La izquierda chilena en el poder -hay que recordar los calurosos abrazos en los que los representantes de Podemos se fundían con Boric en los días de su toma de posesión- tiene abiertos todos los frentes que son, además, los más sensibles para aquella. Los pretendidos abanderados del indigenismo afrontan la violenta revuelta mapuche en La Araucanía; los habituales contradictores de la acción policial por represiva se enfrentan a un problema muy grave de inseguridad para el que recuperan las medidas de excepción que denostaban; los alegres portavoces del discurso más buenista sobre la inmigración tienen que gestionar una crisis sin precedentes por la presión de los refugiados venezolanos.

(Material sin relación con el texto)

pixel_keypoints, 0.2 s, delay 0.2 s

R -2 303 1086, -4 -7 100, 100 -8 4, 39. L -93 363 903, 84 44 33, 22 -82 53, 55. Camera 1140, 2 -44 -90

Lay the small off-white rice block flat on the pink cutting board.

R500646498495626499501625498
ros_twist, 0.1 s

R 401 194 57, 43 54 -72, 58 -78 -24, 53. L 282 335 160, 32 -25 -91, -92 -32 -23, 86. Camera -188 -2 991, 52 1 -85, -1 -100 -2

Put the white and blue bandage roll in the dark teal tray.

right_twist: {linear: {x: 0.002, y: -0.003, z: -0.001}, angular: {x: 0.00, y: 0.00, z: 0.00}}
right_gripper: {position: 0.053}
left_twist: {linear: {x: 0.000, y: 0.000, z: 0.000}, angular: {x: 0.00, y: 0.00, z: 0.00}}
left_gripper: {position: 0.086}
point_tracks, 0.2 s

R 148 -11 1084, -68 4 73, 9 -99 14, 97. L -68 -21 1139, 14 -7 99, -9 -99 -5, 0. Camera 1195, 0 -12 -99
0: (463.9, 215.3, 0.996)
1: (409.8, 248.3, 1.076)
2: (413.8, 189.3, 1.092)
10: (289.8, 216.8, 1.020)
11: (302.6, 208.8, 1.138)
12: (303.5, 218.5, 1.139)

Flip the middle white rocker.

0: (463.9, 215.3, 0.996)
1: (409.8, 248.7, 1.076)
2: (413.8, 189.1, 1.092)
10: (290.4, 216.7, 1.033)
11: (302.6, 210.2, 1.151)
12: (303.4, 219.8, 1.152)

Parece que quedan lejos los tiempos, sin embargo recientes, en los que Boric ambicionaba el liderazgo regional de la izquierda y situarse en la estela histórica de Salvador Allende, precisamente en el año en el que se conmemora el 50 aniversario de su muerte en el Palacio de la Moneda durante el golpe de Estado de Augusto Pinochet el 11 de septiembre de 1973. Como acaba de escribir el analista chileno Roberto Ampuero, «Boric, que se identifica con un Allende que llegó a La Moneda en 1970 con solo el 36% de los votos, exhibe hoy una aprobación del 28%, lo que complica las cosas. La conmemoración no contribuirá a engrandecer la figura de Allende ni la imagen de Boric».
Si se mira a Argentina, autocondenada al fracaso cíclico que le inflige el peronismo; a Perú, donde el expresidente Castillo sirve un prolongado periodo de prisión provisional en su encausamiento por participación en organización criminal; a Bolivia, con el partido en el poder dividido y la represión creciendo sobre la oposición, y a la Colombia de Petro, que se ha destapado como el dirigente radical que siempre ha sido, no es en absoluto descabellado pronosticar que la ola populista que ha invadido América Latina, con apenas excepciones, no será esa transformación estructural de la política latinoamericana con la que se ha especulado, sino un episodio mucho más perecedero de lo que creíamos.
Claro que a los populistas abandonar el poder cuando las urnas les dan la espalda no les gusta. De ahí que el problema esencial que el populismo plantea hoy en América Latina puede que no sea cuánto tiempo se queda, sino cómo se va. La institucionalidad que el populismo quiere destruir mantiene focos de resistencia. Chile lo demuestra. Desde esos elementos de la institucionalidad democrática que quedan en pie debería iniciarse la recuperación de sistemas viables de democracia representativa y de modernización económica, los dos pilares para hacer frente a la desigualdad, la violencia y la corrupción como males estructurales de la región.